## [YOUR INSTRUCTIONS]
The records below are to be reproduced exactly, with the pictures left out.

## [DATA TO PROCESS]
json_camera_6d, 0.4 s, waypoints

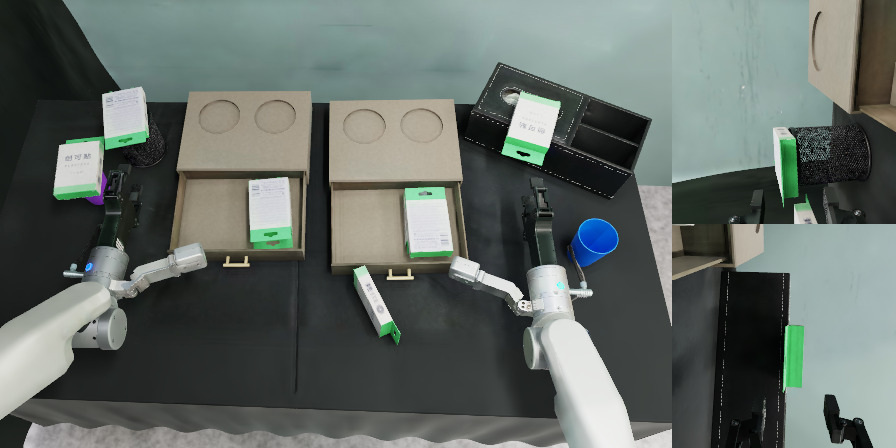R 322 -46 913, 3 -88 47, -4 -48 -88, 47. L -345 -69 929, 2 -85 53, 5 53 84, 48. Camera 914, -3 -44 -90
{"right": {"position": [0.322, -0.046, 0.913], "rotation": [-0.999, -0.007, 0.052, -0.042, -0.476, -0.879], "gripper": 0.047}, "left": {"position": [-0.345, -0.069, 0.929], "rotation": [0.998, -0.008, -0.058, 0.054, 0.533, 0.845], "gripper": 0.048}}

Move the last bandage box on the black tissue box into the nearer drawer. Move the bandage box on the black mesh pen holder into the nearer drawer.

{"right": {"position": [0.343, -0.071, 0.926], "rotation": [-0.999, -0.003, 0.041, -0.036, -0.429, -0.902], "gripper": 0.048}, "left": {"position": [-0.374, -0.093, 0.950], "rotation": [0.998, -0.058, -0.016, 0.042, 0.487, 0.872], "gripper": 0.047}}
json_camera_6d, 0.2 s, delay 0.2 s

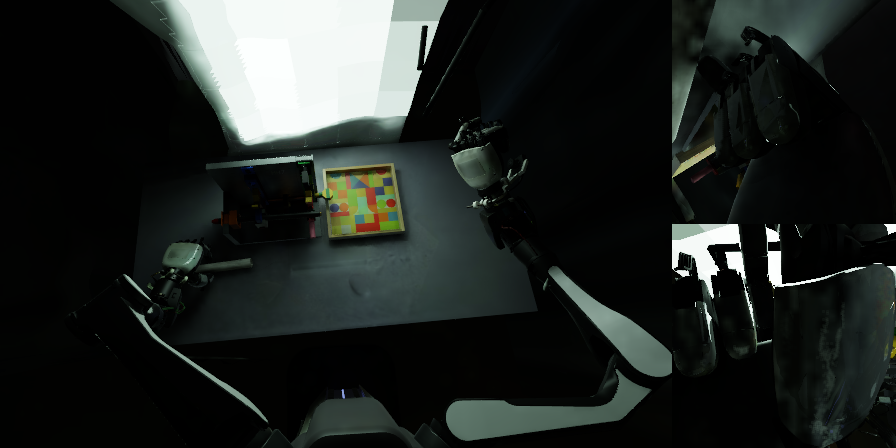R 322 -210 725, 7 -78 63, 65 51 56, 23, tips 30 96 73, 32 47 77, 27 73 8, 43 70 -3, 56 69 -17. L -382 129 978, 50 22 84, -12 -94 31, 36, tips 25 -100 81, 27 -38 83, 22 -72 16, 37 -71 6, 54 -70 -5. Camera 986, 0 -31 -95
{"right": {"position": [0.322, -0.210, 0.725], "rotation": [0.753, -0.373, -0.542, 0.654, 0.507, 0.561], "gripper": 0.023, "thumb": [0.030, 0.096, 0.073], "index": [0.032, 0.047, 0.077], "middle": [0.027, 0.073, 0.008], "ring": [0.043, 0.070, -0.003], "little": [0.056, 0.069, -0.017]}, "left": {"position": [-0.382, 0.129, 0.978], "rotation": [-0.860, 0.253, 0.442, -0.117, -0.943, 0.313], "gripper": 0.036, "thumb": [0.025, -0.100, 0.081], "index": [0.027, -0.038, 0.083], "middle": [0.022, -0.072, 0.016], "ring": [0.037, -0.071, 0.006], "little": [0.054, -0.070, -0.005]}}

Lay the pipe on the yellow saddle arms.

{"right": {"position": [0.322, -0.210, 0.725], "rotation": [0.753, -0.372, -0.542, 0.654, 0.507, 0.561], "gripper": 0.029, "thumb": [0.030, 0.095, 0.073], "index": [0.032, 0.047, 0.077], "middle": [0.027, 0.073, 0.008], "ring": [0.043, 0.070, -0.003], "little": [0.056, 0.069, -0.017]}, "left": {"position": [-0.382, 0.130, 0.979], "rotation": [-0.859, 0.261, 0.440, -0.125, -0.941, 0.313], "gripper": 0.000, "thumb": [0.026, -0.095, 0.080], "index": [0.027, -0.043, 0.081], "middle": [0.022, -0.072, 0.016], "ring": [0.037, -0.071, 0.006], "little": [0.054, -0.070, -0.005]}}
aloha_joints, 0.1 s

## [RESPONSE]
json_camera_6d, 0.4 s, waypoints

R 322 -46 913, 3 -88 47, -4 -48 -88, 47. L -345 -69 929, 2 -85 53, 5 53 84, 48. Camera 914, -3 -44 -90
{"right": {"position": [0.322, -0.046, 0.913], "rotation": [-0.999, -0.007, 0.052, -0.042, -0.476, -0.879], "gripper": 0.047}, "left": {"position": [-0.345, -0.069, 0.929], "rotation": [0.998, -0.008, -0.058, 0.054, 0.533, 0.845], "gripper": 0.048}}

Move the last bandage box on the black tissue box into the nearer drawer. Move the bandage box on the black mesh pen holder into the nearer drawer.

{"right": {"position": [0.343, -0.071, 0.926], "rotation": [-0.999, -0.003, 0.041, -0.036, -0.429, -0.902], "gripper": 0.048}, "left": {"position": [-0.374, -0.093, 0.950], "rotation": [0.998, -0.058, -0.016, 0.042, 0.487, 0.872], "gripper": 0.047}}
json_camera_6d, 0.2 s, delay 0.2 s

R 322 -210 725, 7 -78 63, 65 51 56, 23, tips 30 96 73, 32 47 77, 27 73 8, 43 70 -3, 56 69 -17. L -382 129 978, 50 22 84, -12 -94 31, 36, tips 25 -100 81, 27 -38 83, 22 -72 16, 37 -71 6, 54 -70 -5. Camera 986, 0 -31 -95
{"right": {"position": [0.322, -0.210, 0.725], "rotation": [0.753, -0.373, -0.542, 0.654, 0.507, 0.561], "gripper": 0.023, "thumb": [0.030, 0.096, 0.073], "index": [0.032, 0.047, 0.077], "middle": [0.027, 0.073, 0.008], "ring": [0.043, 0.070, -0.003], "little": [0.056, 0.069, -0.017]}, "left": {"position": [-0.382, 0.129, 0.978], "rotation": [-0.860, 0.253, 0.442, -0.117, -0.943, 0.313], "gripper": 0.036, "thumb": [0.025, -0.100, 0.081], "index": [0.027, -0.038, 0.083], "middle": [0.022, -0.072, 0.016], "ring": [0.037, -0.071, 0.006], "little": [0.054, -0.070, -0.005]}}

Lay the pipe on the yellow saddle arms.

{"right": {"position": [0.322, -0.210, 0.725], "rotation": [0.753, -0.372, -0.542, 0.654, 0.507, 0.561], "gripper": 0.029, "thumb": [0.030, 0.095, 0.073], "index": [0.032, 0.047, 0.077], "middle": [0.027, 0.073, 0.008], "ring": [0.043, 0.070, -0.003], "little": [0.056, 0.069, -0.017]}, "left": {"position": [-0.382, 0.130, 0.979], "rotation": [-0.859, 0.261, 0.440, -0.125, -0.941, 0.313], "gripper": 0.000, "thumb": [0.026, -0.095, 0.080], "index": [0.027, -0.043, 0.081], "middle": [0.022, -0.072, 0.016], "ring": [0.037, -0.071, 0.006], "little": [0.054, -0.070, -0.005]}}
aloha_joints, 0.1 s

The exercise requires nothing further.